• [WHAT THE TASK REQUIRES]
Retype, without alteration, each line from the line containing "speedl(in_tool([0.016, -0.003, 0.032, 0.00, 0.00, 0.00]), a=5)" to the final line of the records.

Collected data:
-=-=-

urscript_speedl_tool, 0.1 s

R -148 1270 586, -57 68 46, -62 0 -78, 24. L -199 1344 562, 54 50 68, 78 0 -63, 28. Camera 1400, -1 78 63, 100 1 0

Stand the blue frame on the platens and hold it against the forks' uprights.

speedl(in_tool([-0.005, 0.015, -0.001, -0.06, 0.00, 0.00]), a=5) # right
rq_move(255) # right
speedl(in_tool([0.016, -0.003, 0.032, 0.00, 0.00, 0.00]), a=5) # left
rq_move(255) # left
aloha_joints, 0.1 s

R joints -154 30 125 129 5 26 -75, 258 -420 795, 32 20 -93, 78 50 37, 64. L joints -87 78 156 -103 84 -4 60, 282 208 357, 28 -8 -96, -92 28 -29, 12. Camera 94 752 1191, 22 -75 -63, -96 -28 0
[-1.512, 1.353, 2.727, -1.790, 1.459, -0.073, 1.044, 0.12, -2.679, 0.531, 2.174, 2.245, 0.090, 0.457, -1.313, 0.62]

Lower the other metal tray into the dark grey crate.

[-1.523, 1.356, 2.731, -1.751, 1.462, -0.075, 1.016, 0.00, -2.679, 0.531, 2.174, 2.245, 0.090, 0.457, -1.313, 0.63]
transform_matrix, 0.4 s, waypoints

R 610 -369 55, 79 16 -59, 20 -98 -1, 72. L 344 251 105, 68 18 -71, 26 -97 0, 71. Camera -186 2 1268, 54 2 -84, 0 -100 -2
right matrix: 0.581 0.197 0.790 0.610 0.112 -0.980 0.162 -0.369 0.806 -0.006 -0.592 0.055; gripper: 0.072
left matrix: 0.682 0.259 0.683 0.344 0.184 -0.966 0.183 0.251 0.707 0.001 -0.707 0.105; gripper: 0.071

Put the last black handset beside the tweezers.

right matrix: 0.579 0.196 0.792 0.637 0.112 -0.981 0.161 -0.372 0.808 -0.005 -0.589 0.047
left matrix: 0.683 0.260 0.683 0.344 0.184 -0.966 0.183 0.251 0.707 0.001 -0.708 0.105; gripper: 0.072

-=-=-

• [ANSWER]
speedl(in_tool([0.016, -0.003, 0.032, 0.00, 0.00, 0.00]), a=5) # left
rq_move(255) # left
aloha_joints, 0.1 s

R joints -154 30 125 129 5 26 -75, 258 -420 795, 32 20 -93, 78 50 37, 64. L joints -87 78 156 -103 84 -4 60, 282 208 357, 28 -8 -96, -92 28 -29, 12. Camera 94 752 1191, 22 -75 -63, -96 -28 0
[-1.512, 1.353, 2.727, -1.790, 1.459, -0.073, 1.044, 0.12, -2.679, 0.531, 2.174, 2.245, 0.090, 0.457, -1.313, 0.62]

Lower the other metal tray into the dark grey crate.

[-1.523, 1.356, 2.731, -1.751, 1.462, -0.075, 1.016, 0.00, -2.679, 0.531, 2.174, 2.245, 0.090, 0.457, -1.313, 0.63]
transform_matrix, 0.4 s, waypoints

R 610 -369 55, 79 16 -59, 20 -98 -1, 72. L 344 251 105, 68 18 -71, 26 -97 0, 71. Camera -186 2 1268, 54 2 -84, 0 -100 -2
right matrix: 0.581 0.197 0.790 0.610 0.112 -0.980 0.162 -0.369 0.806 -0.006 -0.592 0.055; gripper: 0.072
left matrix: 0.682 0.259 0.683 0.344 0.184 -0.966 0.183 0.251 0.707 0.001 -0.707 0.105; gripper: 0.071

Put the last black handset beside the tweezers.

right matrix: 0.579 0.196 0.792 0.637 0.112 -0.981 0.161 -0.372 0.808 -0.005 -0.589 0.047
left matrix: 0.683 0.260 0.683 0.344 0.184 -0.966 0.183 0.251 0.707 0.001 -0.708 0.105; gripper: 0.072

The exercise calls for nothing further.